CSRHub Blog Research on ESG metrics and comments on sustainability best practice

Turning ‘we don’t report’ into ‘we do’

[fa icon="calendar'] May 21, 2013 10:23:52 AM / by Bahar Gidwani

By Bahar Gidwani

We were recently invited by our friends at Trucost to moderate a webinar with the above title.  Our shared goal was to encourage more companies to start reporting their sustainability performance.

You can download the webinar from the Trucost site, here.  However, I thought I’d share a few of the things I learned from preparing for the talk and from the other panelists.

I started the webinar by sharing some figures from the CSRHub database.  I showed the audience that only 30% of companies in developing countries outside the US are using one of the three main reporting systems (the Global Reporting Initiative (GRI), the Carbon Disclosure Project (now CDP), and the UN Global Compact or UNGC).  US companies lag far behind—with only about 10% of the companies we track reporting via these systems.

I didn’t spend a lot of time during the webinar bragging about this data.  However, I was pretty proud to see that our coverage has now grown to the point where we can start to make broad, worldwide statements about corporate social performance.  We currently cover more than 7,300 companies in 93 countries.  Other sources have claimed that “reporting is rising rapidly” and that “90% of large companies are reporting.”  If we take the term “large company” to include those over $100 billion in revenue, these statements are true.  However, when we look at companies between $100 million and $1 billion (which most people would still consider “large”), reporting remains quite weak.

The next speaker was Lorinda Rowledge, who is one of the founders of EKOS International.  Over the past 17 years, Lorinda has helped many large companies take their first steps towards reporting their performance.  Among other things, she offered this set of insights into the benefits of making an initial report.

Our third speaker was James Salo of Trucost.  Jamie uses Trucost’s proprietary models (some of which he helped build) to improve company understand of their environmental performance.  He showed the audience this great example of how a company could use the data it gathers through a reporting process to help visualize its competitive position.

After we shared our slides, we took questions and comments from the audience.  In particular, there remains confusion about new standards for reporting such as those being proposed by SASB and the IIRC.  We agreed that we are happy to see the quality of reporting improved by these efforts—as long as they don’t discourage or confuse companies who are just starting on their journey into reporting.


Bahar Gidwani is CEO and Co-founder of CSRHub.  He has built and run large technology-based businesses for many years.

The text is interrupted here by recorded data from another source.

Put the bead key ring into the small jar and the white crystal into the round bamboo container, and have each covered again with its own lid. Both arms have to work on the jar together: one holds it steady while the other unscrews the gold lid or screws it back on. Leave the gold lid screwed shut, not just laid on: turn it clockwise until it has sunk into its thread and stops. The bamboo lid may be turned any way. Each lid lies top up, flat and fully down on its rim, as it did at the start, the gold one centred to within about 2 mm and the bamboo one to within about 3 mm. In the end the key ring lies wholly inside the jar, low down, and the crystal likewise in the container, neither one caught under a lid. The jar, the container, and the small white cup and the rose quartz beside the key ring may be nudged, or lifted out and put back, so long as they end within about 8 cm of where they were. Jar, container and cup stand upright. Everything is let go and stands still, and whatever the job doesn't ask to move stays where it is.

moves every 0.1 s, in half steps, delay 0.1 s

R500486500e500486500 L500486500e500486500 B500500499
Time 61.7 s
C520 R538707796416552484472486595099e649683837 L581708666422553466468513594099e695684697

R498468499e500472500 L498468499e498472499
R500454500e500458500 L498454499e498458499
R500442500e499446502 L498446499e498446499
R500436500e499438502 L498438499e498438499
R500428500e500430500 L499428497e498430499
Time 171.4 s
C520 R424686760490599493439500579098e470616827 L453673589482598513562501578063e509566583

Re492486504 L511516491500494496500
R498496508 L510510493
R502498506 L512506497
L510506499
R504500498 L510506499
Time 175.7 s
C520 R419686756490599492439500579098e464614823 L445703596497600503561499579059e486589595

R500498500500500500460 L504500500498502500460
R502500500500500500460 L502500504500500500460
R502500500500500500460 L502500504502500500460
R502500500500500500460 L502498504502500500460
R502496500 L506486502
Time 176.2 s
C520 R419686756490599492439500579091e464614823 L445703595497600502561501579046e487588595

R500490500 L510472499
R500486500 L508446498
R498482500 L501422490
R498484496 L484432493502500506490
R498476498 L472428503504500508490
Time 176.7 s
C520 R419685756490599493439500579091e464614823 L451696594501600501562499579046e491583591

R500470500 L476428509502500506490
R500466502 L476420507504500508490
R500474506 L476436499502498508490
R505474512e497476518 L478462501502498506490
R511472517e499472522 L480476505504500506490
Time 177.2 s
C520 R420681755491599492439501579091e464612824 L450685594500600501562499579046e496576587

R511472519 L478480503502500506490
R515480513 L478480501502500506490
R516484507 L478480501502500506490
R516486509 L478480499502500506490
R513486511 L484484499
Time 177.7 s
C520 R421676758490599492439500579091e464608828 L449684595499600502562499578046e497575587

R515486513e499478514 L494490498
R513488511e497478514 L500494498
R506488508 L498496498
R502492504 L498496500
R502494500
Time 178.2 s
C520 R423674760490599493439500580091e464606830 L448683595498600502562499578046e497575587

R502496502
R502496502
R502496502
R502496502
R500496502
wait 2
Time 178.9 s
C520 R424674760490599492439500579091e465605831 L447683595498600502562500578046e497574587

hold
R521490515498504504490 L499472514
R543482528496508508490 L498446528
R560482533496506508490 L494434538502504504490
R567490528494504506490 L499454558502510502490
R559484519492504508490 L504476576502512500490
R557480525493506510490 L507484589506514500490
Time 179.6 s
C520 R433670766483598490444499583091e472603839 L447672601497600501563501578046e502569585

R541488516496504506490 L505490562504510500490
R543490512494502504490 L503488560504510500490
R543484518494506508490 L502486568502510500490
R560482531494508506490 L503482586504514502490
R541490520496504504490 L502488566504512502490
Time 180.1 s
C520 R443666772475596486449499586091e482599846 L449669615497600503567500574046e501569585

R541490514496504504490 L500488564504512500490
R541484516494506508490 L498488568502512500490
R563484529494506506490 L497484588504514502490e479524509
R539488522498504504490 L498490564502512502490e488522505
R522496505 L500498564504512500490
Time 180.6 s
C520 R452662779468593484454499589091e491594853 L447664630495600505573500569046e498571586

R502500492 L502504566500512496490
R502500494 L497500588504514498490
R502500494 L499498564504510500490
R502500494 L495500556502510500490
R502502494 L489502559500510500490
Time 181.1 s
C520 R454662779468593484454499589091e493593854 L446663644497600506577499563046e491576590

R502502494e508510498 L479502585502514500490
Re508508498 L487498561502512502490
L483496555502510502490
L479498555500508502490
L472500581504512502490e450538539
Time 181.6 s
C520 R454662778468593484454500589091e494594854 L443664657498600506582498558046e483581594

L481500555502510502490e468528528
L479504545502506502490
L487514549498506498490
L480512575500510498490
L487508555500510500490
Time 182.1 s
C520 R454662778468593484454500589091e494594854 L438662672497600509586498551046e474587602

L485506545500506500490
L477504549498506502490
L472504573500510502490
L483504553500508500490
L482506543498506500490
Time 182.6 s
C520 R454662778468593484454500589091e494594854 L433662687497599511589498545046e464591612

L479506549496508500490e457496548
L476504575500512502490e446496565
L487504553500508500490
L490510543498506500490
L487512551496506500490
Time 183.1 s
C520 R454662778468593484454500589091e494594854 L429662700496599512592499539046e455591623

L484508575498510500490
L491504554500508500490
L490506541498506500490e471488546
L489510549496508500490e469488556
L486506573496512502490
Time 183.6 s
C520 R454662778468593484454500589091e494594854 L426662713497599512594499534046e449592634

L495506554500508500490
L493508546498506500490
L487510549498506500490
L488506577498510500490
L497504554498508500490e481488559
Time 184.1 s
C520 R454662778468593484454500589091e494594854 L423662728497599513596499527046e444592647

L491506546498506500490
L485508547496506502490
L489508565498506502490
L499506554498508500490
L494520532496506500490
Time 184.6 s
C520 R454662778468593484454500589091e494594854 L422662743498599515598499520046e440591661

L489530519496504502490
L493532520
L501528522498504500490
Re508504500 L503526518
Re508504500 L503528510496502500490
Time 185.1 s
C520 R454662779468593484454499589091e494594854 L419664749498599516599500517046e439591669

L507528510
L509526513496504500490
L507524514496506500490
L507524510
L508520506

Bahar holds a CFA, worked on Wall Street with Kidder, Peabody, and with McKinsey & Co. Bahar has consulted to a number of major companies and currently serves on the board of several software and Web companies. He has an MBA from Harvard Business School and an undergraduate degree in physics and astronomy. Bahar is a member of the SASB Advisory Board.  He plays bridge, races sailboats, and is based in New York City.

CSRHub provides access to corporate social responsibility and sustainability ratings and information on 7,300+ companies from 135 industries in 93 countries. By aggregating and normalizing the information from 200 data sources, CSRHub has created a broad, consistent rating system and a searchable database that links millions of rating elements back to their source. Managers, researchers and activists use CSRHub to benchmark company performance, learn how stakeholders evaluate company CSR practices and seek ways to change the world.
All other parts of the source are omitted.